Goldman has beat UBS to the sale of yuan-denominated shares for Bank of Communications Ltd. and Ping An Insurance (Group), which may raise about $10 billion. Goldman also won a role to arrange an offering in Shanghai for Ningbo Commercial Bank later this year. Goldman spokesman Peter Rose declined to comment.

Most Important

``China's domestic market will be the most important in Asia and the fastest-growing piece of business globally, so being early there is essential,' said Tian Qing, a Beijing- based fund manager at CCB Principal Asset Management Co. ``Goldman's brand and business will definitely get a boost from these big China deals, so it'll be hard for UBS to compete in the short term.'

Investment-banking fees from China more than doubled in 2006 to $200 million, Rankin said.

``As soon as we got China right, we got the whole of Asia right,' said Rankin, who's based in Hong Kong. ``This is the real growth battleground for the securities firms globally.'

The UBS Asia investment-banking team has doubled since 2003 to about 180. The Zurich bank is likely to win the remaining licenses required to do domestic sales in China in the first half of this year.

Stronger Team

David Li, 45, joined from state-owned China Merchant Holdings International Co. in June 2005 to set up a Chinese brokerage.
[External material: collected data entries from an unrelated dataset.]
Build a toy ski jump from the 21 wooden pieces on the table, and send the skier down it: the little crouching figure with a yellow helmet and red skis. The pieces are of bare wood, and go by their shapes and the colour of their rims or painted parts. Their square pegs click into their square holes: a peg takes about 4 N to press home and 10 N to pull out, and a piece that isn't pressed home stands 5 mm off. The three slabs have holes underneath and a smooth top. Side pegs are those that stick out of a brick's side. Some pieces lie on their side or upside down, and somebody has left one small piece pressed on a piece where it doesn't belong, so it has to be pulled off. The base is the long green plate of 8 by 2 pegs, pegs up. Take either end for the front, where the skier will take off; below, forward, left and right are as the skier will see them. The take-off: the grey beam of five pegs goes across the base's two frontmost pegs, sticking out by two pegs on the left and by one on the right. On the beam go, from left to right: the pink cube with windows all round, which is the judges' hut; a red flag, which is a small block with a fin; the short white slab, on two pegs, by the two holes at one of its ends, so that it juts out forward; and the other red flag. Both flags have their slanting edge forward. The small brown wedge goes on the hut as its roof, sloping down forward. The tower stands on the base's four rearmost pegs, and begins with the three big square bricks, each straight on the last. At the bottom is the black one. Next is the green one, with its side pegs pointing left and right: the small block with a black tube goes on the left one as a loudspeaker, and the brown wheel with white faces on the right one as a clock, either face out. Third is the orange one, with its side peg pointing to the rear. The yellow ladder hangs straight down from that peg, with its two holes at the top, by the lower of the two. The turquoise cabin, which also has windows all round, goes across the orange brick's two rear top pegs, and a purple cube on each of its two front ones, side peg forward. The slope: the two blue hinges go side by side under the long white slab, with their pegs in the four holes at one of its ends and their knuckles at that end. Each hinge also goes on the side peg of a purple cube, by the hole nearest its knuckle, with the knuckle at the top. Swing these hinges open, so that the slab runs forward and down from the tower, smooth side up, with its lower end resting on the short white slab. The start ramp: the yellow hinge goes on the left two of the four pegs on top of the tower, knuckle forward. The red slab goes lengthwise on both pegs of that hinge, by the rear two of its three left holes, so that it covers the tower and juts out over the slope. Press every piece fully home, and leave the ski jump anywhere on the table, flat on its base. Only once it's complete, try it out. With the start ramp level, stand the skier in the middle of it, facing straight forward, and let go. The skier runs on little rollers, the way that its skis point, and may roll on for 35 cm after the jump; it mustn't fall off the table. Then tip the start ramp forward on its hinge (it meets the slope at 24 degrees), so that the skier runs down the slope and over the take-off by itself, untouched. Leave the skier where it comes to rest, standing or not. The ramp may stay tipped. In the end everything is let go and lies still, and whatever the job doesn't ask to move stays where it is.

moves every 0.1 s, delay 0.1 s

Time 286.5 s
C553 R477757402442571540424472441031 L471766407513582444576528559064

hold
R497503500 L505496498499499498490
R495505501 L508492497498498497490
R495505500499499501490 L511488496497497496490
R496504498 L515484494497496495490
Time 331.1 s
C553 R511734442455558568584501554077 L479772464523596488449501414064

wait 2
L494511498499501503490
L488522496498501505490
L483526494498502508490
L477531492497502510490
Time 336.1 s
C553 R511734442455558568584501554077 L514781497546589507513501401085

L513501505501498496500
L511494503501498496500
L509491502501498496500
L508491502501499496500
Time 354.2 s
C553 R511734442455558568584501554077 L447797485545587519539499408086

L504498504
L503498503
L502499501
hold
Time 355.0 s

Last year, UBS also hired seven bankers from BNP Paribas Peregrine to win new business from private companies in China. The BNP team, led by Henry Cai, 52, has already won four Chinese underwriting assignments, including Dalian Port (PDA) Co. and Shanghai Jin Jiang International Hotels (Group) Co.

The UBS team has also been stable. Steven Sun and David Chin, co-heads of the bank's financial institutions group in Asia, have been with the firm for seven and 12 years. He De, vice chairman of investment banking, joined in 1997. The team worked on UBS's first China deal: the $2.6 billion share sale by BOC Hong Kong Ltd. in 2002. The same team helped BOC's parent, Bank of China, on its IPO.

M&A Too

UBS also had its best showing in mergers and acquisitions in Asia excluding Japan, where it overhauled Goldman to take the top spot, according to Bloomberg data. Citigroup Inc. pushed Goldman into third place.

In the last quarter, the Zurich bank advised on $12.8 billion mergers and acquisitions including Bank of China's purchase of Singapore Aircraft Leasing Enterprise and Standard Chartered Plc's acquisition of Hsinchu International Bank. It also helped Orient Overseas (International) Ltd. sell $2.35 billion of North American ports to Ontario Teachers' Pension Plan, Canada's third-biggest retirement-fund manager.

UBS still has a long way to go to catch Goldman on the fees it gets from arranging share offerings. Goldman, the world's biggest securities firm by market value, earned about $2 billion from selling stock last year, compared with $1.5 billion for UBS, Bloomberg data show.

In the U.S., where fees for selling stock are about twice what they are in Europe and Asia, UBS remains an also-ran. It ranked seventh in 2006 with a market share of 6.1 percent, according to Bloomberg data. Goldman was first with a 15.1 percent share. UBS was third in Europe after New York-based Morgan Stanley and JPMorgan Chase & Co.

`Global Success'

``Global success will become ever more dependent on implementing the kind of approach that is now bearing fruit for UBS in Asia Pacific,' said Jenkins, 48, who spent his career running equities departments in Asia and the U.S. for UBS before becoming the investment bank's CEO in 2005.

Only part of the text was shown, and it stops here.